Hong Kong man has new outlook after groundbreaking liver transplant
This summer, Wong Wan-shing's vigorous training routine paid off when he secured victory in a big bodybuilding contest. By September he was at death's door with hepatitis B.

This summer, Wong Wan-shing's vigorous training routine paid off when he secured victory in a big bodybuilding contest. By September he was at death's door with hepatitis B. In October, he underwent a groundbreaking liver transplant that represented not one but two world firsts.
Now, as the proud owner of a liver more than twice his age, it's little wonder the 37-year-old is enjoying a new lease of life and has a fresh perspective on its meaning.

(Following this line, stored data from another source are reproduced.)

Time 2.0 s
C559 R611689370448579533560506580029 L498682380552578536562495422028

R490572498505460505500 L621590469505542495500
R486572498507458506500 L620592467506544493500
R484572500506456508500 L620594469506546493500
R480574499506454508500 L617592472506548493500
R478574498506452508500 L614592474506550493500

It dawned on him that nothing could be taken for granted.
"I used to find 24 hours a day not enough for me. Now it takes ages to complete a day," says Wong, with a laugh. A hectic lifestyle and an unbalanced diet may have been partly to blame for his brush with death, doctors say.
Wong has had the hepatitis B virus since birth after contracting it from his mother, but had never been ill until his acute liver failure in mid-September. In a critical condition, he was desperate for a donor and his opportunity arrived when a 60-year-old man died of a stroke on October 1.
But there were challenges. The donor himself was a hepatitis B patient and would therefore not normally be considered suitable. What's more, the liver Wong was to receive had itself been transplanted 11 years earlier. While double transplants are not unknown, no organ had ever before been transplanted after so long in another patient.
But doctors decided the liver was suitable to go to another hepatitis B patient as the dead man had used medicine to bring the virus under control. Removing the 78-year-old organ proved complicated as adhesions had developed when it was first transplanted, but after four hours to remove it from the donor and a seven-hour transplant, Wong had his new chance at life.